Stan wyjątkowy nie opodal granicy z Białorusią

Stan wyjątkowy nie opodal granicy z Białorusią

Od paru dni w pasie tuż przy granicy z Białorusią wszedł w życie stan wyjątkowy, którym dotknięto aż 183 obszarów, więc pewną część terytoriów województwa lubelskiego a także podlaskiego. Wprowadzony został na 30 dni na mocy statutu prezydenta wydanego na deklaracje rządu. Rząd Mateusza Morawieckiego omówił ustanowienie stanu wyjątkowego zajściem na granicy z Białorusią oraz poczynaniami dyktaturą Łukaszenki Aleksandra, prowadzącego "hybrydową wojnę", w której wykorzystywani są migranci. Zdaniem polskiego rządu przywożeni są na granice migranci przez służby białoruskiego reżimu. Znajduje się pośród nich grupa, która od kilku tygodni koczuje na Podlasiu w Usnarzu Górnym.
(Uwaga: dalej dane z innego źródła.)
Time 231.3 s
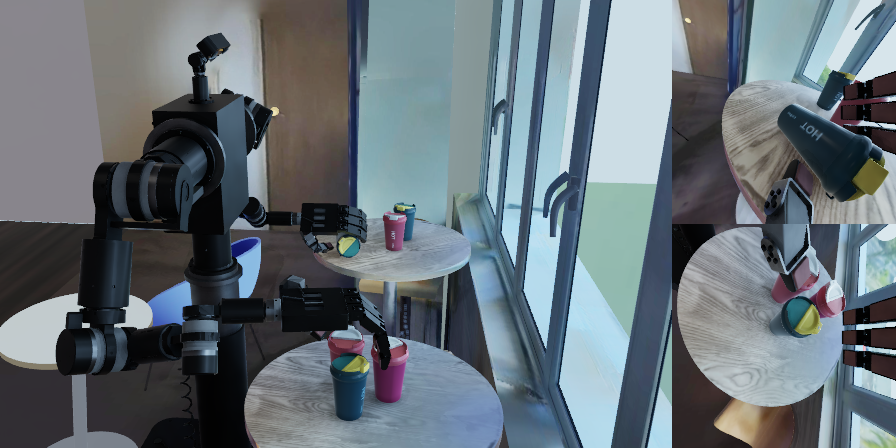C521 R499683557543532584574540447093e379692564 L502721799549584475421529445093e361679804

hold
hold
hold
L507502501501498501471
Ponadto rząd sygnalizował też zbliżające się wojskowe manewry Zapad-2021, w ramach których w niewielkiej odległości od granicy z Polską ćwiczyć będzie około 200 tysięcy żołnierzy białoruskich a także rosyjskich. Na podstawie konstytucji, stan wyjątkowy można nanieść, kiedy w przypadku szczególnych niebezpieczeństw konstytucyjne środki nie są wystarczające. Tymczasem rozporządzenie prezydenta o naniesienie stanu wyjątkowego ma możliwość uchylenia Sejm, a więc już dziś zajmuje się sprawą.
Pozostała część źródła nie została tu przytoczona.